I first encountered the book as an unpublished manuscript (which was completed over 15 years ago) when I was doing research into the history of the Fourth Amendment. I kept seeing it cited in articles and judicial opinions (it was cited by the U.S. Supreme Court a few times) and so I tracked it down. I couldn’t believe that this detailed, exhaustive, and immensely valuable research had never been published. William Cuddihy wrote it while a doctoral student under the late eminent legal historian Leonard Levy. I contacted Cuddihy and helped him find a publisher.

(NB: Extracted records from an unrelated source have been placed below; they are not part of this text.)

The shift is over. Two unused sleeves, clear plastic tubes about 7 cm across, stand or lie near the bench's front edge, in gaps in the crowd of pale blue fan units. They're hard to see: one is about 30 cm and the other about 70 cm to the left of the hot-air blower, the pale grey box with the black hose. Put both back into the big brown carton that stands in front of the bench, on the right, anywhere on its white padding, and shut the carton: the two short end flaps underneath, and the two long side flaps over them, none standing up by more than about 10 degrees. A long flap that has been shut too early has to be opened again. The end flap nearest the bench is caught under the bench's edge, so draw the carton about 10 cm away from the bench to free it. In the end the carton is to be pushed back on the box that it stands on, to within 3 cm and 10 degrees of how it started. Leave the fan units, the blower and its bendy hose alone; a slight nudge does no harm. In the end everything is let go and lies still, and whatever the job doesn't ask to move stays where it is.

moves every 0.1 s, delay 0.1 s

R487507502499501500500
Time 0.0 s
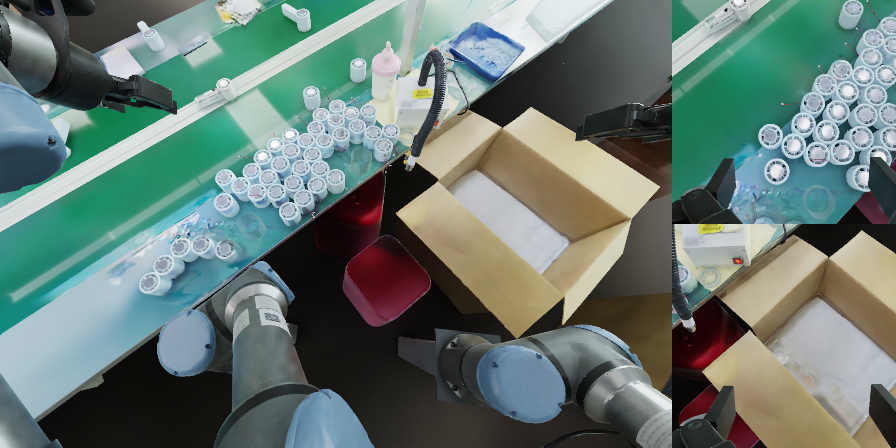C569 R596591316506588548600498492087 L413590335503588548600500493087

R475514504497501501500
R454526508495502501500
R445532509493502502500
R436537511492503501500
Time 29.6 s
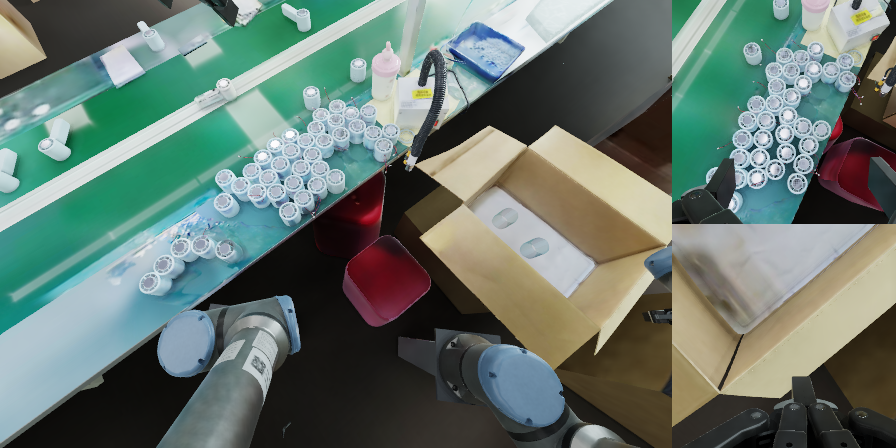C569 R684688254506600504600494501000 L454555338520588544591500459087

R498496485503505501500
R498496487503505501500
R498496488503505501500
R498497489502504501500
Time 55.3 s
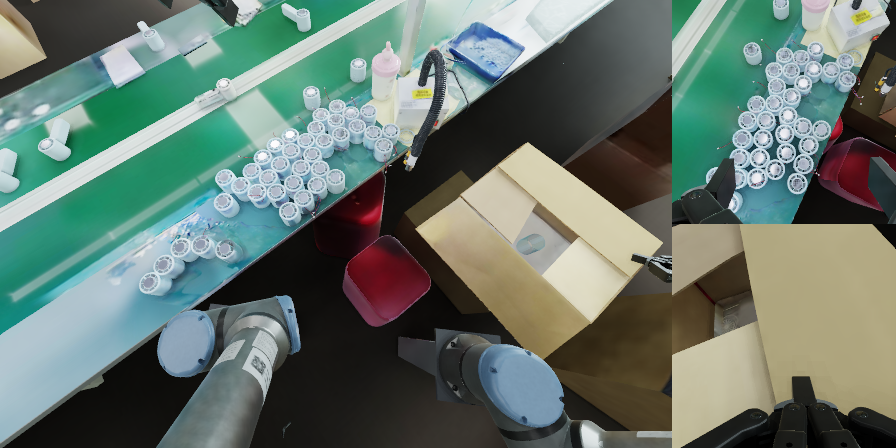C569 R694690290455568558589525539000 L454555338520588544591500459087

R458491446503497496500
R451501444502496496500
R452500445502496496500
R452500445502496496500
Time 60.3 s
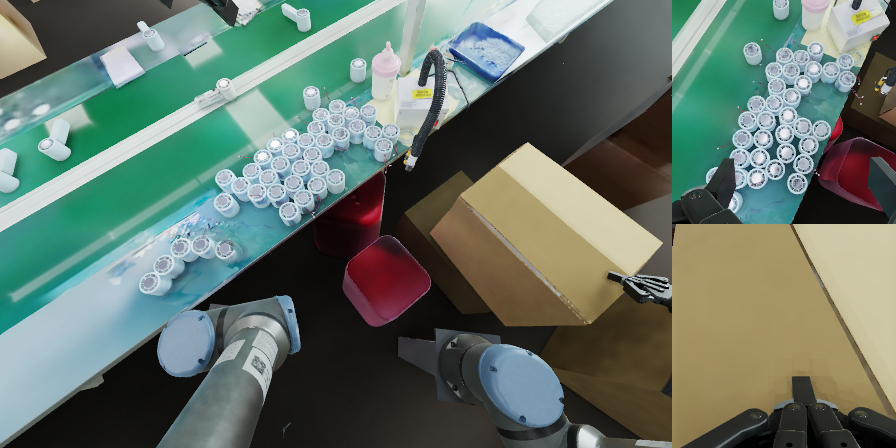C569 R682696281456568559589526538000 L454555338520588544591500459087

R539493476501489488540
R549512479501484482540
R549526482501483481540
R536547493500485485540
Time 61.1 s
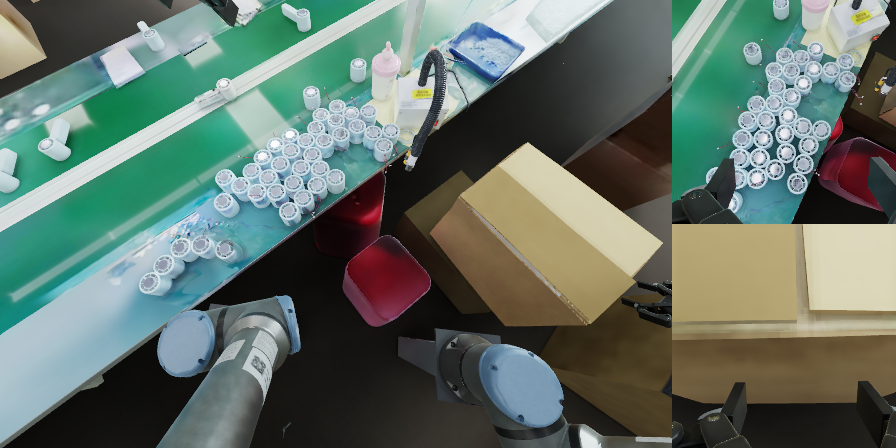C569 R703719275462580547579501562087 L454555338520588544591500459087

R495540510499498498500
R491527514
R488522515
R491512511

And so I’m delighted that the manuscript is now in print, revised, updated, and with an afterward that responds to scholarship by Akhil Amar and Thomas Davies. I wrote a short preface for the book, in which I conclude:

No other work on the Fourth Amendment has synthesized so many sources, let alone done so as deftly and clearly as Professor Cuddihy’s The Fourth Amendment: Origins and Original Meaning 602-1791. I am very honored to introduce it.

Get your copy today. Tell your librarian to get a copy for your school’s library. It’s truly an impressive book, and is indispensable for anyone who wants to understand the origins of the Fourth Amendment.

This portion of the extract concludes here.